方多病忽地吐出一口长气,摸出一张椅子坐了下来。
死莲花没死。
坐着渔船,顺流而下冲出大海,被渔民捡了回来。
没死就好。
虽然找到人的时候,这人右手残废,眼睛失明,神志全失,浑浑噩噩的就像条狗。
但没死就好。
像现在这样,不记得是是非非,不再有聪明才智,喜欢钓鱼就钓鱼,喜欢种菜就种菜,喜欢养鸡就养鸡,有时晒晒太阳,和隔壁的阿公阿婆说几句话。
有何不好?
有何不好?
他的眼睛酸涩,他想他这么想应当是看得很开的,却仍会记起当年那个会和他一起在和尚庙里偷兔子,会温文尔雅微笑着说你真是聪明绝顶的小气巴巴的李莲花。
这时晒网的人已经哼着些不知所云的曲子慢慢摸索着走出了后院。
他的后院外边就是沙滩,再过去就是大海。
有个青色长衫的人影淡淡站在外边,似在看海。
李莲花鬼鬼祟祟地往后探了个头,欣然摸到一处沙地,那沙地上画着十九横十九纵的棋盘,上面放了许多石子。
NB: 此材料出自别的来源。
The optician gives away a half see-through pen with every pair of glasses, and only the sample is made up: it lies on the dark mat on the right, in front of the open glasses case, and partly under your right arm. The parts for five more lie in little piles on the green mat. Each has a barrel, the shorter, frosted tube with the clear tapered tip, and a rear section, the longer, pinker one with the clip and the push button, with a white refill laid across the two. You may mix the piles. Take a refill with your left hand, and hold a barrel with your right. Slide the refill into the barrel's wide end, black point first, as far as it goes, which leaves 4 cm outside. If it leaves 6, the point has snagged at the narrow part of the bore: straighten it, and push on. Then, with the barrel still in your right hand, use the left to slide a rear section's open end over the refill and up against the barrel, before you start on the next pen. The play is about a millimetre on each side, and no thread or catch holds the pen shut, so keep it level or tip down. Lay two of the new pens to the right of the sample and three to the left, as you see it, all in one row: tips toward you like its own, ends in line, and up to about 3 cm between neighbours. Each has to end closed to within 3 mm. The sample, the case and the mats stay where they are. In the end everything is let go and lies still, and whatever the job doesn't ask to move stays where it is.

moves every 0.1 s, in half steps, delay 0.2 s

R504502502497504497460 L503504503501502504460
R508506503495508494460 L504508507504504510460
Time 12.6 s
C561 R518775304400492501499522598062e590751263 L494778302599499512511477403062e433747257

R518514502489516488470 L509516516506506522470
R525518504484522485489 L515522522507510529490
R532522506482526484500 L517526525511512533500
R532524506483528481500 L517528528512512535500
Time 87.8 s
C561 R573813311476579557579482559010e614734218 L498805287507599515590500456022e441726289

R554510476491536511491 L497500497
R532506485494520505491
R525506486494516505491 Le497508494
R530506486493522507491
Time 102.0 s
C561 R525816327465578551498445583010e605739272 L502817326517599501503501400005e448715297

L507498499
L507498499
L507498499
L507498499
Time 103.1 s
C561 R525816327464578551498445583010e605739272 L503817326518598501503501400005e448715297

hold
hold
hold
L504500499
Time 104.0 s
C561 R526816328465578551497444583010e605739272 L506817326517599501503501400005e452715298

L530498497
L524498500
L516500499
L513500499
他端正在棋盘一端坐好,笑道:第一百三十六手,你想好了没有?
那人并不回身,过了一阵,淡淡地道:我输了。
李莲花伸出手来,笑得灿烂,一两银子。
那人扬手将一两银子掷了过去,突然问:你当真不记得我是谁?
李莲花连忙点头道:我记得。
那人微微一震,我是
你是有钱人。李莲花一本正经地道。